Let’s start with saturated fat. Saturated fat is found in meat, eggs, coconut and palm oil. Saturated fat has a wonderful property in that it is very difficult to oxidize, which means two things: it doesn’t go rancid easily and it doesn’t cause oxidative stress in your body. The saturated fat in meat and eggs is a long-chain saturated fat. It is not the unhealthy fat that was once wrongfully accused as the cause of cardiovascular disease, but how healthy it is for you is still under debate. My suggestion is to not worry about it, but don’t go out of your way to eat more of it either. Coconut and palm oil contain a medium chain saturated fat and this is very special. It can actually be used directly for energy by your cells, without modification and without a spike in insulin or blood sugar. When I desperately need a snack between meals, I often choose coconut as a way of maintaining my insulin sensitivity.
Saturated fats are the only fats you should cook with on a regular basis. This is because poly-unsaturated fats do something very bad when they get heated up: they oxidize and produce Advanced Glycation End-Products (AGEs).

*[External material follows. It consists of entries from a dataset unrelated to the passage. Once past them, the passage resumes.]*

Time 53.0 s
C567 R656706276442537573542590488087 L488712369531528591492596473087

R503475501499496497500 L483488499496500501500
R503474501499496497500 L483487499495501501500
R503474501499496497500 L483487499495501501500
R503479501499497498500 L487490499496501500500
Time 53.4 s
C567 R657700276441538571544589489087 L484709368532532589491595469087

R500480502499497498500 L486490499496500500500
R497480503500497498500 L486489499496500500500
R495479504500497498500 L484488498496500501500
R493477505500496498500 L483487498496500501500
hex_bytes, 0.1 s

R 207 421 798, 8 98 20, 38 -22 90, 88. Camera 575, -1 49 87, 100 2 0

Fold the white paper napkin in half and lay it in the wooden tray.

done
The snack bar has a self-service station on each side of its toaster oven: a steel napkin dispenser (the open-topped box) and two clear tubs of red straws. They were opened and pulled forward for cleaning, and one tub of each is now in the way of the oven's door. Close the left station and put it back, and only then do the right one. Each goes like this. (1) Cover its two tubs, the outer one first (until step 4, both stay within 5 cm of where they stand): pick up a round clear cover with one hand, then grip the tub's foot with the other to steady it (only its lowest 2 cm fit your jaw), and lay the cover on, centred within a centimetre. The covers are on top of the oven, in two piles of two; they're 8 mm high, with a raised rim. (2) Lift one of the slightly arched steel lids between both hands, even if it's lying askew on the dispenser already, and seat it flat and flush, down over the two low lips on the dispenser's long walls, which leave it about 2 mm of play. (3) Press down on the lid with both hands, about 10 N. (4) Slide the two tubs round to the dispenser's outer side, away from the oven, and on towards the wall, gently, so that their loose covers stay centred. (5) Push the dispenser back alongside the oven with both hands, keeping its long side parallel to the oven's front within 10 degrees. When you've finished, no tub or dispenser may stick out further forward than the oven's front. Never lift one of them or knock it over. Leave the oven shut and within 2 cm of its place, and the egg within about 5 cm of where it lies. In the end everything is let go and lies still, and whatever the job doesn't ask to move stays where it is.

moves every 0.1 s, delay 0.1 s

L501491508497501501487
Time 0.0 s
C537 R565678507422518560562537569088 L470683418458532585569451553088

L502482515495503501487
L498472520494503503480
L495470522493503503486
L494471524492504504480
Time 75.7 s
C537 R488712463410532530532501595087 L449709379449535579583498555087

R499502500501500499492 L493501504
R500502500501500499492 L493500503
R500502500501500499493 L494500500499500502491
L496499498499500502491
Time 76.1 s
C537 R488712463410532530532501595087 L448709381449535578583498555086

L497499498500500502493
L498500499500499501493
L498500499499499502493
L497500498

This means two things: they do go rancid much more easily and, if they do produce AGEs, they can cause oxidative damage to the cells in your body.
“Wait, wait, wait. What are AGEs?” you say. Good question. Without delving too deeply into the biochemistry, AGEs are produced inside your body when sugar molecules (most often fructose) bind to fat or protein. The resulting molecule can cause oxidative damage and inflammation, and is generally considered to be one of the major contributors to aging. Don’t freak out too much because some production of AGEs is normal and healthy. The problem is when our bodies produce too much or when we consume too much in our food. The best way to limit your body’s production of AGEs is to limit your intake of carbohydrates, especially fructose. You don’t need to go crazy; maybe try and keep under 100g of carbohydrates a day (unless you’re trying to lose weight, and then aim for 30-50g). And while it probably isn’t as important, it’s also generally sensible to try and limit your consumption of AGEs. This means not burning your food and not cooking with polyunsaturated fats (like olive, sesame, and flax oils).
It is also important to reduce your intake of omega-6 fatty acids to the best of your ability (and budget). This means no modern vegetable oils or products made from them, like mayonnaise or store-bought salad dressings. Also, be mindful of your nut consumption and try to eat grass-fed meat, free-range poultry, and wild game whenever it’s not prohibitively expensive. At the same time, try and increase your omega-3 intake by eating more wild caught fish (canned salmon and sardines are great inexpensive options), omega-3 eggs, and maybe also using a fish oil supplement.
In summary: You still have lots of great options. You can get your “raw” fats from avocados, avocado oil, olives, olive oil, sesame oil, nuts and seeds and their oils (in moderation), and coconut and coconut products. The best sources of “cooked” fats are grass-fed meat, free-range poultry, wild game, pasture-raised or omega-3 eggs and wild-caught fish. For cooking, I suggest using a high quality extra virgin olive oil (see Olive Oil Redemption: Yes, It’s a Great Cooking Oil!), avocado oil, coconut oil (extra virgin or naturally refined), palm oil (make sure it’s ethically-sourced), grass-fed butter or ghee (if you tolerate it–many don’t, so use with caution), suet, lard, tallow or other animal fat (especially, if pasture-fed). And remember, this isn’t supposed to increase your stress. If you can only afford conventional ground beef, then don’t worry about it. Do what you can and know that you will feel better for every positive change you make!